There, before us, is that glorious interior, the grandest of all Gothic buildings, majestic, imperturbable, sublime, beautiful as ever. The haze of grey and purple fills distant chantry and aisle, and floats through tall arches and along the gilded roofs: but on the diapered walls fall golden gleams, bars of light cast by the fast-westering sun; two lines of tapers in the choir grow momentarily brighter as we stand and gaze across the transept: and then from the white-robed choristers—the white robes gradually fading paler and paler with the waning daylight—rises the soft, low anthem in a minor key—in that voice of boys that seems with innocence to lose also its freshness and thrilling power. There is a passive inspiration in all around: the air grows thick with crowding fancies, enhanced by the indistinctness which falls shadowy and mysterious on the chanting choir, and the building that apparently dilates its vast dimensions; a sovereign anodyne for every sorrow seems to fill the very atmosphere. And then the glorious organ lifts its grand voice—broad waves of glorious music beat against the windows, shivering in every pane, as though they trembled for pleasure at those triumphant tones. Then all is still again, and—
From yonder tower
The day is tolled into eternity!
How hollow, dread, and dismal is the peal,
Now rolling up its vast account to Heaven!
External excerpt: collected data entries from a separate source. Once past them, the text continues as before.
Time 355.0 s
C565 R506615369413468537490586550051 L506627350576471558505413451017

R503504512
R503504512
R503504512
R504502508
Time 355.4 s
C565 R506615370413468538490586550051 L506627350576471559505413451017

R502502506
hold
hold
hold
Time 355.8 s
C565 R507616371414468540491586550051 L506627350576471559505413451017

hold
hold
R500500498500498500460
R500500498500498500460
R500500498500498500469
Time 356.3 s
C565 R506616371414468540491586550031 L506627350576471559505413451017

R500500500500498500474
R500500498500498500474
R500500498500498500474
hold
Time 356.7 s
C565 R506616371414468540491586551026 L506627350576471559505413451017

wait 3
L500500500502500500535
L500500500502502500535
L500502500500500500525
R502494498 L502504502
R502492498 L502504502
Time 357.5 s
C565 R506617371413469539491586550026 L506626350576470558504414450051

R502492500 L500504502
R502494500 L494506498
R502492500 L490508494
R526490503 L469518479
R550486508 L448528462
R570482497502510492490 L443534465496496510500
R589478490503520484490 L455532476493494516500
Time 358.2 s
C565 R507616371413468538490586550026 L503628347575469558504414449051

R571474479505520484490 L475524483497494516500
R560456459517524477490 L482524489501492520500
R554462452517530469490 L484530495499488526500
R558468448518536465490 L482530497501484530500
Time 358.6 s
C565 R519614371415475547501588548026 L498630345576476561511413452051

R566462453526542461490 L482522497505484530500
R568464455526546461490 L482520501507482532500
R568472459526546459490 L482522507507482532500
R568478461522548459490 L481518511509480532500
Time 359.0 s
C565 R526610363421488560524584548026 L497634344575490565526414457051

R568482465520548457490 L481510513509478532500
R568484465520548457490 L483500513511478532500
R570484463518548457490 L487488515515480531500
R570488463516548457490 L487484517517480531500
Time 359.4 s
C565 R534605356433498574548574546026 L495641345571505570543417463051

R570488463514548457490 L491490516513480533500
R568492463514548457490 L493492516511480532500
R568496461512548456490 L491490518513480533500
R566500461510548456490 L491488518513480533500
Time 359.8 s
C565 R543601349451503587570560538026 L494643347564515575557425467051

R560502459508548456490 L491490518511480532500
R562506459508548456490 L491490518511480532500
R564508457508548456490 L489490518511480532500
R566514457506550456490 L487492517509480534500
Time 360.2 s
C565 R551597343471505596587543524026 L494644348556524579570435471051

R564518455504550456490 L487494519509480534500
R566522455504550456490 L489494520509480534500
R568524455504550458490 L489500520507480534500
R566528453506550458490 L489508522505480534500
Awhile it undulates, then dies away
In mutter’d echoes, like the ebbing groans
Of drowning men!
We cannot close this paper without adding a few lines in acknowledgment of the great debt which the abbey owes to Mr. G. G. Scott, who has not only exposed to view the columns of St. Catherine’s Chapel, which were formerly concealed in dustbins and coal-cellars, opened and restored the vestibule to the Chapter-house, and discovered and reopened the staircase to what once was the Dormitory, but has stereotyped a large portion of the internal surface which was fast crumbling to decay, by saturating it with an invisible resinous solution. This process has been recently applied to the Royal tombs and the whole of the wall-arcading of the more ancient parts of the church, the older triforium, and the entrance to the Chapter house; and it is intended to extend it to the rest of the building. Though much has been done in the way of preservation, and of restoration too, we fear that the spirit in which the Chapter, as a body, deal with the old monastic buildings is somewhat utilitarian, and that they are collectively too much inclined to view the remains of antiquity as a lot of rubbish which militates against the convenience of their residences and those of their officers and dependants. It is to be feared too that this utilitarian spirit may derive some encouragement from the contemplated removal of Westminster School from the precincts of the abbey to a more rural and retired spot, which would probably be followed at no distant interval by a removal also of some of the most interesting of ancient landmarks.